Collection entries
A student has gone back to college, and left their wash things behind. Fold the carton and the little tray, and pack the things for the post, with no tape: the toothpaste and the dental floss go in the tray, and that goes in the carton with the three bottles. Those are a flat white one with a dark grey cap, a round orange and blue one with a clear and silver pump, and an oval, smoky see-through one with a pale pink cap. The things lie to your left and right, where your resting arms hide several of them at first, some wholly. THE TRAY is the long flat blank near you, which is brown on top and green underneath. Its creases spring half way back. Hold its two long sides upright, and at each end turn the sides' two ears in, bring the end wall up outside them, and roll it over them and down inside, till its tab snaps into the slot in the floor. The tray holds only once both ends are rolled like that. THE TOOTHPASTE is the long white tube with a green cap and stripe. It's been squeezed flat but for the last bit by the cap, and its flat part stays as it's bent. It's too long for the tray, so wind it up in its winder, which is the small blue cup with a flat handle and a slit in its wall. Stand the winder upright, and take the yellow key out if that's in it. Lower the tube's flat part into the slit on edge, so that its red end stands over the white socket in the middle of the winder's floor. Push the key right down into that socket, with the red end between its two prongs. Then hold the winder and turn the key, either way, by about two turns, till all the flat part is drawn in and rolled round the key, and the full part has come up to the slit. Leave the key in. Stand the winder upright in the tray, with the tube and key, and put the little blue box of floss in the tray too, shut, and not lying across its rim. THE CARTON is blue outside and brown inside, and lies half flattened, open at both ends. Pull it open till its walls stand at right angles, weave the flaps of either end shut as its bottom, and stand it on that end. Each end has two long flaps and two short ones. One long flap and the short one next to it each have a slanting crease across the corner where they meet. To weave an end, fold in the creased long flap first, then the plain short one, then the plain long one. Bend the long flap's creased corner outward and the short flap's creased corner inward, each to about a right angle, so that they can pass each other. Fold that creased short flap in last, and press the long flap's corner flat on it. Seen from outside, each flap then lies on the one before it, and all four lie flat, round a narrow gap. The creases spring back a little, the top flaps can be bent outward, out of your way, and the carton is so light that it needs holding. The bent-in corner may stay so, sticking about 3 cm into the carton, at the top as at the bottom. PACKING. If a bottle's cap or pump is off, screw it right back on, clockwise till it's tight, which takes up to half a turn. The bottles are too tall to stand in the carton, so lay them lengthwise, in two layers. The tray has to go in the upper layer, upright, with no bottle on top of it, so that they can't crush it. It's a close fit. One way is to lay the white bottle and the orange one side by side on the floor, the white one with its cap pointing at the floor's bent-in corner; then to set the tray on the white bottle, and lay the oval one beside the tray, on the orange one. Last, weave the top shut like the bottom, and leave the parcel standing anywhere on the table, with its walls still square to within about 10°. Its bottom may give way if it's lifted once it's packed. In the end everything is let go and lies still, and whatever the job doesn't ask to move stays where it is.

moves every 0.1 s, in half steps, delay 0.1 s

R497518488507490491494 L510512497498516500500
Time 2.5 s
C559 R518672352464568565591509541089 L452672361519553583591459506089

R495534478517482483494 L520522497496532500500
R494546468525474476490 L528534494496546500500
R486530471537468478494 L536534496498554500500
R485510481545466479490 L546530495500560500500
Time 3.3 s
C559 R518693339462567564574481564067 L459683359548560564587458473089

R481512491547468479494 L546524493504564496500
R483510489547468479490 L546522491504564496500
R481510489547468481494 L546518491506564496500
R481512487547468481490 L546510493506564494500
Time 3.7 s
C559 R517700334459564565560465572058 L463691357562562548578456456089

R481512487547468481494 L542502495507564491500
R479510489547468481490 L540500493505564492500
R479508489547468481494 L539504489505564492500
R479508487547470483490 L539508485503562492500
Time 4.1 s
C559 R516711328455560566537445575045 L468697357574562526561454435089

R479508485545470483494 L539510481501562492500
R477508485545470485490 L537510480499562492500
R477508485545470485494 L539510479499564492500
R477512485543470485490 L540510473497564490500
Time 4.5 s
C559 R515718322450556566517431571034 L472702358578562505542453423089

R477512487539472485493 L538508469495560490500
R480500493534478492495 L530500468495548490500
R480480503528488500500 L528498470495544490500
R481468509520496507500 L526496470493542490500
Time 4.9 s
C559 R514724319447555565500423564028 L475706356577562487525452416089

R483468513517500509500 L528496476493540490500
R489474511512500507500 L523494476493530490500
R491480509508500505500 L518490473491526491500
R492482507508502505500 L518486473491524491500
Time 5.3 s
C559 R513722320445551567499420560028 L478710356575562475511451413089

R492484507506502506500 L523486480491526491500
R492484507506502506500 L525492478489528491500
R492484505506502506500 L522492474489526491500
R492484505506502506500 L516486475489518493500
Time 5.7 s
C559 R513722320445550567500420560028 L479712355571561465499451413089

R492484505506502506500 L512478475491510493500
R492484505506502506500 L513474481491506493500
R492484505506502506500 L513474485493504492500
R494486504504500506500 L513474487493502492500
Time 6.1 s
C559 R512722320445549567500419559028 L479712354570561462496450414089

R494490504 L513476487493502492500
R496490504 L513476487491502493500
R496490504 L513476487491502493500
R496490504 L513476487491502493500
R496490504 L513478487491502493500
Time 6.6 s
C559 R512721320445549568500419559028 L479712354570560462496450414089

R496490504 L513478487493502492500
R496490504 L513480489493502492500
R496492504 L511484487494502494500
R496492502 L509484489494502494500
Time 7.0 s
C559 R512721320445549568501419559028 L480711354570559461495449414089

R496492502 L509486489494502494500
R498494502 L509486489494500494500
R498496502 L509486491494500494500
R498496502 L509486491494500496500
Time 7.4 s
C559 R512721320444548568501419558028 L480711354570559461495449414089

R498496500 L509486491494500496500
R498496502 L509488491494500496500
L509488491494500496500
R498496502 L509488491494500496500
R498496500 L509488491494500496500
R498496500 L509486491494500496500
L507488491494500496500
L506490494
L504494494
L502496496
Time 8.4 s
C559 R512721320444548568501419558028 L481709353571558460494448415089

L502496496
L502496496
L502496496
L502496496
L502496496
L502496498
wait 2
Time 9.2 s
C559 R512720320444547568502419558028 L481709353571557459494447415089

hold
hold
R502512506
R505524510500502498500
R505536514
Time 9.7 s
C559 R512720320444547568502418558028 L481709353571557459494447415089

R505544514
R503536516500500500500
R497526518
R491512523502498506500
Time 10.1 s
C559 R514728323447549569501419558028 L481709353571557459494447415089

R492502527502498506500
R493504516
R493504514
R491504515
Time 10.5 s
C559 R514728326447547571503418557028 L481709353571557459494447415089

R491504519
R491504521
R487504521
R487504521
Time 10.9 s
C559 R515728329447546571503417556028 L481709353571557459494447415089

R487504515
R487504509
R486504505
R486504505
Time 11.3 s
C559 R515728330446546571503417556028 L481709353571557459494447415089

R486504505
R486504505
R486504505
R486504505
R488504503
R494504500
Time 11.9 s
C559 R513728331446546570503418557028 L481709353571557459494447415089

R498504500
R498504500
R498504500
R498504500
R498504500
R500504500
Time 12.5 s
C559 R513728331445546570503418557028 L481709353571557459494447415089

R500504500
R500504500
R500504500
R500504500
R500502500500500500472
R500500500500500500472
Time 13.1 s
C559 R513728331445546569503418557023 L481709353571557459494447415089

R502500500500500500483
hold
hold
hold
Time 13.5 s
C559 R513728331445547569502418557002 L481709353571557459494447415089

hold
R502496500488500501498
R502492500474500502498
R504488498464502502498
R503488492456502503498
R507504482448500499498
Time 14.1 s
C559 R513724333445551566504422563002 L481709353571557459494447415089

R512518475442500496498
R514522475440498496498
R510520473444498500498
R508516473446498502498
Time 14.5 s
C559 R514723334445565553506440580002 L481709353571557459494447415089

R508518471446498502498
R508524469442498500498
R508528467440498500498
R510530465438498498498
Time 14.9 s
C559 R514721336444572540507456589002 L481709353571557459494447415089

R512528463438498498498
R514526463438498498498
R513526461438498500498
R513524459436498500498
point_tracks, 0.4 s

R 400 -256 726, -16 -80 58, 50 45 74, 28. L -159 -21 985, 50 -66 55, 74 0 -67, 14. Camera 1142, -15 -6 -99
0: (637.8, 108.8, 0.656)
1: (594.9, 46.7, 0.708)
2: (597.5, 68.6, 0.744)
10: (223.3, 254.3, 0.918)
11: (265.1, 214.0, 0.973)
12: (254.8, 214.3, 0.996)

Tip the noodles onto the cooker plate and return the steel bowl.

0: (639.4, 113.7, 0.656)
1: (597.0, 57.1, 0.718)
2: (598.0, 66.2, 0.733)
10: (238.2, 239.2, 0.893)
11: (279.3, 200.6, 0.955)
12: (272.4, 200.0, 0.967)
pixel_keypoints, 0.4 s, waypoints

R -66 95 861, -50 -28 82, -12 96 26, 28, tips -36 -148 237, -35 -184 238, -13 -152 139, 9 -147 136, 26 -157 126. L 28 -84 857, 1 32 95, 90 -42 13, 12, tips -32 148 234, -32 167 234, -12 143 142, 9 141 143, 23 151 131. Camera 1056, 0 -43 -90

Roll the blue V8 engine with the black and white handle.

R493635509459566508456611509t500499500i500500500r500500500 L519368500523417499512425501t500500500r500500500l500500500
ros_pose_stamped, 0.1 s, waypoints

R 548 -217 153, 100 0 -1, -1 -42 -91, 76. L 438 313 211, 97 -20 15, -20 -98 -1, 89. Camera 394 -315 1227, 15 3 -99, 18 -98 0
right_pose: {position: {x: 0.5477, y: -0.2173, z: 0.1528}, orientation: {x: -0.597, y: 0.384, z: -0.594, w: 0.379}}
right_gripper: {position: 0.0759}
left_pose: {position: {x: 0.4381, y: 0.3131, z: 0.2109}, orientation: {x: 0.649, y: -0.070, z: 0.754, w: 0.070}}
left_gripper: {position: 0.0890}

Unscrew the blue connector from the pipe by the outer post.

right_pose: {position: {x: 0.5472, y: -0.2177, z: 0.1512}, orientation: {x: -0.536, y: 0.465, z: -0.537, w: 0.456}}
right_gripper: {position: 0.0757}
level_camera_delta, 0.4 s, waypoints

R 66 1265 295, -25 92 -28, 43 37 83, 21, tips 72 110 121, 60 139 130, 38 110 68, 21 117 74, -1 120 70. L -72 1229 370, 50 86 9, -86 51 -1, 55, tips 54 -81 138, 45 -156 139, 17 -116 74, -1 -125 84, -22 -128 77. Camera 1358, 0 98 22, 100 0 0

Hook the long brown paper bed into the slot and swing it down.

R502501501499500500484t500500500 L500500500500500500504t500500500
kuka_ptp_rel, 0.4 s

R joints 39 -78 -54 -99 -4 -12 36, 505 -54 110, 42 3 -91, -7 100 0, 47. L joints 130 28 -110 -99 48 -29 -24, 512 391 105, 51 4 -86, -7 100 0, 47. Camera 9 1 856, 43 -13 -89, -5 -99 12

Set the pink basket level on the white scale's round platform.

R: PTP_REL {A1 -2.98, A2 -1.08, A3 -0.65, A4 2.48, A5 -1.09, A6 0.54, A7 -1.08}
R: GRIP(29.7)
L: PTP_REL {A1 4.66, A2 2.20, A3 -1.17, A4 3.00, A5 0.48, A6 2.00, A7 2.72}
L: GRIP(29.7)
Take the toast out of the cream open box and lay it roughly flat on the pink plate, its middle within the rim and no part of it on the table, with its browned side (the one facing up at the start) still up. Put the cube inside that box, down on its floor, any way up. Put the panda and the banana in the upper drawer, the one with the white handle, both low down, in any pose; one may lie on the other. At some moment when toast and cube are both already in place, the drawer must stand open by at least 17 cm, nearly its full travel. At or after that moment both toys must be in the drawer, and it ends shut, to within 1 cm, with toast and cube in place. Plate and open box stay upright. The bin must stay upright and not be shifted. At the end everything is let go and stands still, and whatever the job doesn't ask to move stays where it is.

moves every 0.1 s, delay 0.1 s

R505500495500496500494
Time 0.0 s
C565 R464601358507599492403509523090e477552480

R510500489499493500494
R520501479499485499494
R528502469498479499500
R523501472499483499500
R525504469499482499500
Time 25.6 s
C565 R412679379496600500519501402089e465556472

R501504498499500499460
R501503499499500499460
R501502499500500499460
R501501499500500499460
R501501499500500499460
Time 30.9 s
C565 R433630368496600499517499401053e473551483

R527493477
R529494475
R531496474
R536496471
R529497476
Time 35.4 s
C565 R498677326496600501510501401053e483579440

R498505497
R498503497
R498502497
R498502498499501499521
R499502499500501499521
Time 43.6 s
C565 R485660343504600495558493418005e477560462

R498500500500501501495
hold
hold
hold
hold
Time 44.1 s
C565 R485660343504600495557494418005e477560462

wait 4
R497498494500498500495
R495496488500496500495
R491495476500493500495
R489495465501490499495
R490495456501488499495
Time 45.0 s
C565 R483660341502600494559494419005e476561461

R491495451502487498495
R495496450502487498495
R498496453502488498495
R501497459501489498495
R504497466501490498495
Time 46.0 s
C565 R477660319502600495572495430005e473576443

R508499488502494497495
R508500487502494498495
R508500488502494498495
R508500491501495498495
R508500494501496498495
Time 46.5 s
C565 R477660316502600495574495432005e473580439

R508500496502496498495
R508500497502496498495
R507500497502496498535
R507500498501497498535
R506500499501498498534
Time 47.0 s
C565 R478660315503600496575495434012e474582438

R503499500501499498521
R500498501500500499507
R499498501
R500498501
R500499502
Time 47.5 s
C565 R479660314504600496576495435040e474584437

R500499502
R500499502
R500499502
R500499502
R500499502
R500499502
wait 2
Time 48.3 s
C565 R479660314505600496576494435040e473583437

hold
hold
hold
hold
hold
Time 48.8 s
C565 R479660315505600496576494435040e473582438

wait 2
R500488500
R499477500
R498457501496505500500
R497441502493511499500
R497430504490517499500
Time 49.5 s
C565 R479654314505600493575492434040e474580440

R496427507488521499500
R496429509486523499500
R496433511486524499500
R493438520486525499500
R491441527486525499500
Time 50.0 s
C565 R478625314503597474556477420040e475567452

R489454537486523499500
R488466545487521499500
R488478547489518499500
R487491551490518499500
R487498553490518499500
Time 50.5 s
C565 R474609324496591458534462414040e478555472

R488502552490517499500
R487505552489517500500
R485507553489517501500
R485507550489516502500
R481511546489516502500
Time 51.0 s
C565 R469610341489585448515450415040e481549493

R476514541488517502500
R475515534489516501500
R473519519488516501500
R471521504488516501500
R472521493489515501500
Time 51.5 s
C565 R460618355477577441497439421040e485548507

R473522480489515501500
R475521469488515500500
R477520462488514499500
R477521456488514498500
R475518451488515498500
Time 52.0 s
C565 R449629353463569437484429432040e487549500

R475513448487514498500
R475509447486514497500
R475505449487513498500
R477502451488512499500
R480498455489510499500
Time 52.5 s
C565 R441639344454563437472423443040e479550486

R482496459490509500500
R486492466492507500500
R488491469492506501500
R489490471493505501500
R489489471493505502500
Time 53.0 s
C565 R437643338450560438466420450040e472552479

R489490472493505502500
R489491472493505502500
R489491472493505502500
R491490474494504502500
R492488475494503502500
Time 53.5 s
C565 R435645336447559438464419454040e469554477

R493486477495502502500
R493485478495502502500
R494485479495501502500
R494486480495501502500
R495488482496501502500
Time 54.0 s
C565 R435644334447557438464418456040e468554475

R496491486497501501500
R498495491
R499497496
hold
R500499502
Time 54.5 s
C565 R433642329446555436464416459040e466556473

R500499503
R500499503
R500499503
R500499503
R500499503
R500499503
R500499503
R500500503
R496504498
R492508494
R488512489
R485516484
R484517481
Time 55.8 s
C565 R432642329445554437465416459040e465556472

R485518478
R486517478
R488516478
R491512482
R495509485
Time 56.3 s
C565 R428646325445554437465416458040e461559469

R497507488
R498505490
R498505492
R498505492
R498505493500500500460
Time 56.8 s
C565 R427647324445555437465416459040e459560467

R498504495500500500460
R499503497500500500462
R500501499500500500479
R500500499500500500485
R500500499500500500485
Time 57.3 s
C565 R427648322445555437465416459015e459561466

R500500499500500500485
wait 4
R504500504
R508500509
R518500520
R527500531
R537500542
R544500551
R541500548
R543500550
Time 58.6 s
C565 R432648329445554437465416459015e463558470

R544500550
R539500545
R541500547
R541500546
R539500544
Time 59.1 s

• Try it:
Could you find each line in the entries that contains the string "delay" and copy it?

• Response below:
moves every 0.1 s, in half steps, delay 0.1 s
moves every 0.1 s, delay 0.1 s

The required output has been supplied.